At cooler times of day, she and Adelaide strolled on deck and exchanged confidences. One morning, Adelaide asked how Lucy and Charlie had met, and Lucy described it with animation, enjoying reliving the moment.

‘Him declaring that he would be my slave was a bit of fun, but I knew from his eyes he was serious as well. He said he would give me his heart and I could do as I wished with it, even trample upon it.’ She smiled fondly. ‘When he called on me the following morning, we couldn’t stop talking. He told me about being in the Hussars, about his love of horses … and then he asked about my family. And when I told him that my mother died when I was thirteen, I swear there were tears of sympathy in his eyes. I think that’s when I truly began to fall in love with him. He was so compassionate.’

Adelaide took her hand and squeezed it. ‘I’m so sorry to hear about your mother, my dear. Thirteen is very young to be without a mother’s guidance. Do you have siblings with whom you can talk, perhaps an aunt to advise you?’

Lucy grimaced and turned to look out to sea. ‘I have a sister, Dorothea, who is thirteen years my senior, but she is a stern old maid, who took against Charlie and tried to prevent our marriage. She said we hadn’t known each other long enough – but we knew from the start we were perfect for each other. Both of us are outgoing on the surface but lonely underneath. We were instantly as close as close can be.’

‘How long had you known each other before you got engaged?’

‘Nine weeks.’ Adelaide raised an eyebrow and Lucy hurried on. ‘For some people that might not seem like much but when you are in love, why wait? I couldn’t bear him to go off to war without me. Even an hour apart is difficult, a day unbearable. Don’t you feel the same way about Captain Cresswell?’

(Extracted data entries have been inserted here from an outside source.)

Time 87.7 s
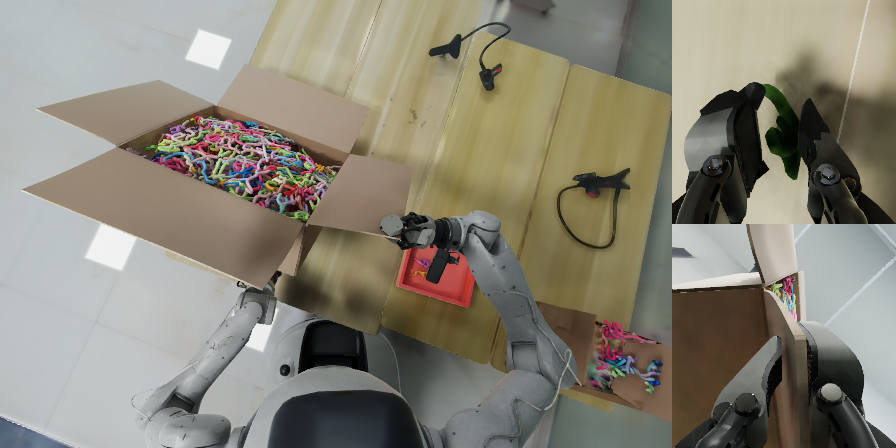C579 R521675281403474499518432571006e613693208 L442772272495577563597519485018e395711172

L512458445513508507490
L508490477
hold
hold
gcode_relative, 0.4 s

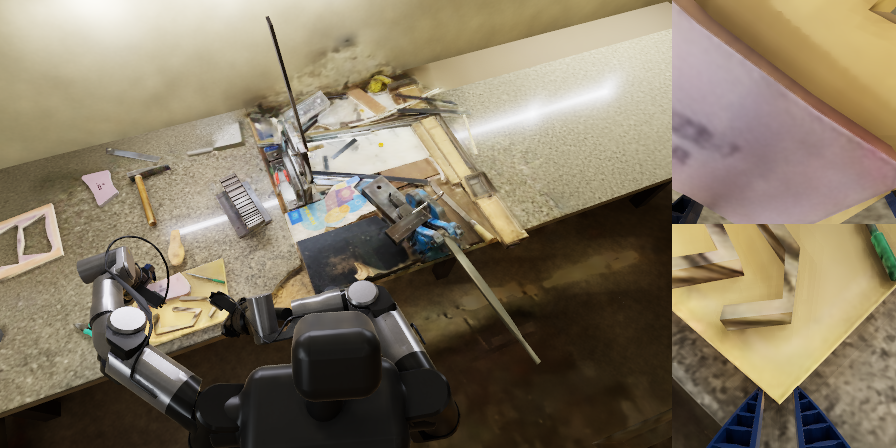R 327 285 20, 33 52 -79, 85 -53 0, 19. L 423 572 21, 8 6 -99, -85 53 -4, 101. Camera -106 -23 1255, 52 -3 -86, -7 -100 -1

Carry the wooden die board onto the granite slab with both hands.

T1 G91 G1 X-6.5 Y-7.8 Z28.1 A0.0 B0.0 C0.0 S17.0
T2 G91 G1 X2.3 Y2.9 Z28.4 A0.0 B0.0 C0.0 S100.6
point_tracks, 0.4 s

Adelaide cocked her head to one side. ‘My story is quite different because Bill and I grew up knowing each other. We lived nearby, our families were friends, and we played together as children. The realisation that we loved each other came gradually, and I think our families knew before we did. We married around your age – are you eighteen or nineteen, my dear?’

‘Eighteen.’

‘And it was blissful. But then we had some difficult years when I lost four babies in a row …’ She stared out towards the horizon, her voice flat. ‘I felt terrible for Bill. Such a fine man should have a son, and it seemed I would not be able to give him one. I became very ill and almost wished I would die so he could be remarried to a woman who would be able to give him an heir. And then, at the age of twenty-eight, when I had long since given up hope, along came another pregnancy. I rested all the way through, never venturing out of the house, and my daughter Martha was born hale and hearty, followed a year later by little Archie.’ She turned to Lucy, eyes glinting. ‘Bill was beside himself with joy when he held his daughter for the first time. He was nervous as he cradled her tiny body in his big hands,’ – she curved her own hands to demonstrate – ‘and I have never loved him as much as I did at that moment. You see, love changes through the years. We had our childish love, when we played together as youngsters, then the love of sweethearts and the thrill when we were newlyweds, but going through adversity together deepens love and makes it more true. You’ll find this with Charlie, my dear. You’re only at the very beginning.’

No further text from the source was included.